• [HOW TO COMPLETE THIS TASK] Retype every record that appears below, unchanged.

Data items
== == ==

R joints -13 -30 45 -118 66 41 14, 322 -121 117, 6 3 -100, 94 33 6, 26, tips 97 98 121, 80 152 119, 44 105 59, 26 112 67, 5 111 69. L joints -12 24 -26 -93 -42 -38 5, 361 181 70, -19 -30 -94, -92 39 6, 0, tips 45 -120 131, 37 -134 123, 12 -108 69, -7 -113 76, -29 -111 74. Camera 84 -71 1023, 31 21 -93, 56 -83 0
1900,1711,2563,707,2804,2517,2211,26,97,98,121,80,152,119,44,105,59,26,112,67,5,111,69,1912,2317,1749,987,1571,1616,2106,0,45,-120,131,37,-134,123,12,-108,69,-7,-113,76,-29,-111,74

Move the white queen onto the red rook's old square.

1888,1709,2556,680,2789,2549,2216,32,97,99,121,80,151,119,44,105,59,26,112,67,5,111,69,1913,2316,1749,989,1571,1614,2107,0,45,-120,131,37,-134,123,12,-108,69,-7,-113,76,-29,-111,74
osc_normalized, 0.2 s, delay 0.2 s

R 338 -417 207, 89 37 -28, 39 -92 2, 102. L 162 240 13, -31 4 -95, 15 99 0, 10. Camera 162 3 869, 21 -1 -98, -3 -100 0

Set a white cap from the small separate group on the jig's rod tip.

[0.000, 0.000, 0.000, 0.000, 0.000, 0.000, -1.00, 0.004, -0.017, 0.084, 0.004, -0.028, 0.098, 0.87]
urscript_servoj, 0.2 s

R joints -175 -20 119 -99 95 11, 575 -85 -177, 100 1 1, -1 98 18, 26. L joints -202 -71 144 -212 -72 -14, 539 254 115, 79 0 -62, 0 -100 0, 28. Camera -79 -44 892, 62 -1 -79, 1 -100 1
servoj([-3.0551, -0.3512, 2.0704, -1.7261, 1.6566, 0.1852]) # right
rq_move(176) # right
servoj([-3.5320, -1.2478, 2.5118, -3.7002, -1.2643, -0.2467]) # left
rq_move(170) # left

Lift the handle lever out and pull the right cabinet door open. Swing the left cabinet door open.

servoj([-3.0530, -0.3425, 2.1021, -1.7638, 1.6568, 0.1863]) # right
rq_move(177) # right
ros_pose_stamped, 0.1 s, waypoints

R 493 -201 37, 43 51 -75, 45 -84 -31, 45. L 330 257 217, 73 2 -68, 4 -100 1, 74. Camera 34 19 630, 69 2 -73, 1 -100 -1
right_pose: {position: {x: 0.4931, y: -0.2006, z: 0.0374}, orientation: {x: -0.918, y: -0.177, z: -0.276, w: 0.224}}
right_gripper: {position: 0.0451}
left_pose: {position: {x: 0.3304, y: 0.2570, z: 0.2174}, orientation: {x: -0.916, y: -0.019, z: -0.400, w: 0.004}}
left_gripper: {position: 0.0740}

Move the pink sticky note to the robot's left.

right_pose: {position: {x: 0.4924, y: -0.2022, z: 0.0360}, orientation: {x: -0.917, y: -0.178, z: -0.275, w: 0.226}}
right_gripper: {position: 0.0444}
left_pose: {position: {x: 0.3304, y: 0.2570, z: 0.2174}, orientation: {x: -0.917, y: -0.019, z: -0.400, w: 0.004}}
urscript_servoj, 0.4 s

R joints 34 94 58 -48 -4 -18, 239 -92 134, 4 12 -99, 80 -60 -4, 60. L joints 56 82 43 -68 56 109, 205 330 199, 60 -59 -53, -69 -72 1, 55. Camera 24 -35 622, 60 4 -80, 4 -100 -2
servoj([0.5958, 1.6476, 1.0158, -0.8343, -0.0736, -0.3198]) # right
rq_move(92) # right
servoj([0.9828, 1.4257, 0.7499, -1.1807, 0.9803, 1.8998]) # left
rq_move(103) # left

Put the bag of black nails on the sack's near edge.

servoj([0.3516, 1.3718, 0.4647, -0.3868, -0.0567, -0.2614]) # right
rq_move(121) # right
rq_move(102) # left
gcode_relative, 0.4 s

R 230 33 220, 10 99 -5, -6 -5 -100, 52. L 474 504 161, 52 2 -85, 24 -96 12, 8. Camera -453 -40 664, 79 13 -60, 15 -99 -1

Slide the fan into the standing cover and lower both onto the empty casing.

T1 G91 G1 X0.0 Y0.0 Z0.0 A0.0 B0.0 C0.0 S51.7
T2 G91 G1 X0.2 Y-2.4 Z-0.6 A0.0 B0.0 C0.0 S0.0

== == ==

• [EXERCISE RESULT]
R joints -13 -30 45 -118 66 41 14, 322 -121 117, 6 3 -100, 94 33 6, 26, tips 97 98 121, 80 152 119, 44 105 59, 26 112 67, 5 111 69. L joints -12 24 -26 -93 -42 -38 5, 361 181 70, -19 -30 -94, -92 39 6, 0, tips 45 -120 131, 37 -134 123, 12 -108 69, -7 -113 76, -29 -111 74. Camera 84 -71 1023, 31 21 -93, 56 -83 0
1900,1711,2563,707,2804,2517,2211,26,97,98,121,80,152,119,44,105,59,26,112,67,5,111,69,1912,2317,1749,987,1571,1616,2106,0,45,-120,131,37,-134,123,12,-108,69,-7,-113,76,-29,-111,74

Move the white queen onto the red rook's old square.

1888,1709,2556,680,2789,2549,2216,32,97,99,121,80,151,119,44,105,59,26,112,67,5,111,69,1913,2316,1749,989,1571,1614,2107,0,45,-120,131,37,-134,123,12,-108,69,-7,-113,76,-29,-111,74
osc_normalized, 0.2 s, delay 0.2 s

R 338 -417 207, 89 37 -28, 39 -92 2, 102. L 162 240 13, -31 4 -95, 15 99 0, 10. Camera 162 3 869, 21 -1 -98, -3 -100 0

Set a white cap from the small separate group on the jig's rod tip.

[0.000, 0.000, 0.000, 0.000, 0.000, 0.000, -1.00, 0.004, -0.017, 0.084, 0.004, -0.028, 0.098, 0.87]
urscript_servoj, 0.2 s

R joints -175 -20 119 -99 95 11, 575 -85 -177, 100 1 1, -1 98 18, 26. L joints -202 -71 144 -212 -72 -14, 539 254 115, 79 0 -62, 0 -100 0, 28. Camera -79 -44 892, 62 -1 -79, 1 -100 1
servoj([-3.0551, -0.3512, 2.0704, -1.7261, 1.6566, 0.1852]) # right
rq_move(176) # right
servoj([-3.5320, -1.2478, 2.5118, -3.7002, -1.2643, -0.2467]) # left
rq_move(170) # left

Lift the handle lever out and pull the right cabinet door open. Swing the left cabinet door open.

servoj([-3.0530, -0.3425, 2.1021, -1.7638, 1.6568, 0.1863]) # right
rq_move(177) # right
ros_pose_stamped, 0.1 s, waypoints

R 493 -201 37, 43 51 -75, 45 -84 -31, 45. L 330 257 217, 73 2 -68, 4 -100 1, 74. Camera 34 19 630, 69 2 -73, 1 -100 -1
right_pose: {position: {x: 0.4931, y: -0.2006, z: 0.0374}, orientation: {x: -0.918, y: -0.177, z: -0.276, w: 0.224}}
right_gripper: {position: 0.0451}
left_pose: {position: {x: 0.3304, y: 0.2570, z: 0.2174}, orientation: {x: -0.916, y: -0.019, z: -0.400, w: 0.004}}
left_gripper: {position: 0.0740}

Move the pink sticky note to the robot's left.

right_pose: {position: {x: 0.4924, y: -0.2022, z: 0.0360}, orientation: {x: -0.917, y: -0.178, z: -0.275, w: 0.226}}
right_gripper: {position: 0.0444}
left_pose: {position: {x: 0.3304, y: 0.2570, z: 0.2174}, orientation: {x: -0.917, y: -0.019, z: -0.400, w: 0.004}}
urscript_servoj, 0.4 s

R joints 34 94 58 -48 -4 -18, 239 -92 134, 4 12 -99, 80 -60 -4, 60. L joints 56 82 43 -68 56 109, 205 330 199, 60 -59 -53, -69 -72 1, 55. Camera 24 -35 622, 60 4 -80, 4 -100 -2
servoj([0.5958, 1.6476, 1.0158, -0.8343, -0.0736, -0.3198]) # right
rq_move(92) # right
servoj([0.9828, 1.4257, 0.7499, -1.1807, 0.9803, 1.8998]) # left
rq_move(103) # left

Put the bag of black nails on the sack's near edge.

servoj([0.3516, 1.3718, 0.4647, -0.3868, -0.0567, -0.2614]) # right
rq_move(121) # right
rq_move(102) # left
gcode_relative, 0.4 s

R 230 33 220, 10 99 -5, -6 -5 -100, 52. L 474 504 161, 52 2 -85, 24 -96 12, 8. Camera -453 -40 664, 79 13 -60, 15 -99 -1

Slide the fan into the standing cover and lower both onto the empty casing.

T1 G91 G1 X0.0 Y0.0 Z0.0 A0.0 B0.0 C0.0 S51.7
T2 G91 G1 X0.2 Y-2.4 Z-0.6 A0.0 B0.0 C0.0 S0.0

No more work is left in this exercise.